By Jon Carroll

When one thinks about the benefits of a Florida Homestead, the first thing to come to mind is likely the tax relief associated with homestead property. But Florida’s homestead protections extend beyond this particular benefit. Florida’s homestead protections are among the strongest in the country and play a central role in creditor protection and estate planning for spouses and minor children.
Florida’s modern homestead protections come from both the Florida Constitution and the Florida Statutes. The constitutional provisions are found primarily in Article X, Section 4, which addresses protection from forced sale and restrictions on how homestead property may be devised at death. The probate statutes, found in Chapter 732, expand on how a homestead passes at death and the options a surviving spouse may have.
To qualify as homestead, a property must generally be owned by a natural person and used as the owner’s primary, permanent residence. The protection is not limited by dollar value, but it is restricted by size: up to one-half acre within a municipality, and up to 160 acres outside a municipality. Only one property may qualify as a person’s homestead.
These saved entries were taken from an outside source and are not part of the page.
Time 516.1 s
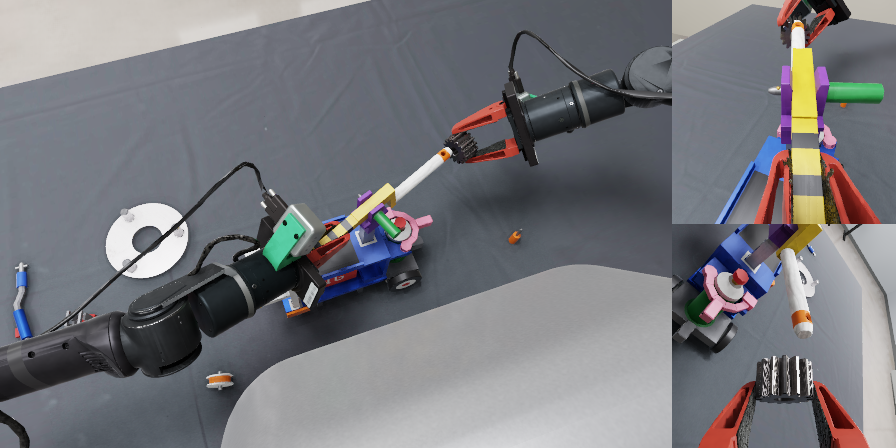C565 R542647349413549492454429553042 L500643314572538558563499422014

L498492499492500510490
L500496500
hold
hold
Homestead provides three broad categories of protection. First, qualifying homestead property is generally exempt from forced sale by most unsecured creditors of the owner. With limited exceptions for matters such as mortgages, property taxes, and certain construction liens, a judgment creditor cannot force a sale of the homestead to satisfy a debt. This gives Florida homeowners a powerful shield when they experience financial hardship or unexpected liability.
Second, Florida offers property tax benefits for homestead property. A homeowner can claim a homestead tax exemption that reduces the assessed value of the primary residence for purposes of ad valorem taxes. In addition, the Save Our Homes cap limits annual increases in the assessed value of homestead property. The Save Our Homes cap is designed to help long-time residents keep property taxes more predictable, even when market values rise.
The third major feature of homestead law is its impact on how the home passes at death. Florida imposes limits on how homestead property may be devised when the owner is survived by a spouse or minor children. If the owner dies with a surviving spouse or minor child, the homestead generally cannot be left by will or trust to someone else, even if the estate planning documents attempt to do so. Instead, the law provides a default scheme of descent designed to protect the surviving family.
In many cases, when a homeowner dies leaving a surviving spouse and descendants, the surviving spouse will receive either a life estate in the homestead, with the remainder passing to the decedent’s descendants, or the option to take an undivided one-half interest in the property as a tenant in common with the descendants. If there is a surviving spouse but no minor child, the homestead can usually be left outright to the surviving spouse, but not to a third party unless the spouse has properly waived homestead rights in a written agreement or deed. The underlying purpose of these restrictions is to protect surviving spouses and minor children from being disinherited or displaced from the family home.
Because of these nuances, your homestead property should be considered in every Florida estate plan to ensure your wishes are met.
Jon Carroll is a licensed attorney. The information in this column is provided for educational and informational purposes only, and does not constitute legal advice, nor establish an attorney client relationship. Consult a qualified attorney in your jurisdiction for legal advice specific to your situation.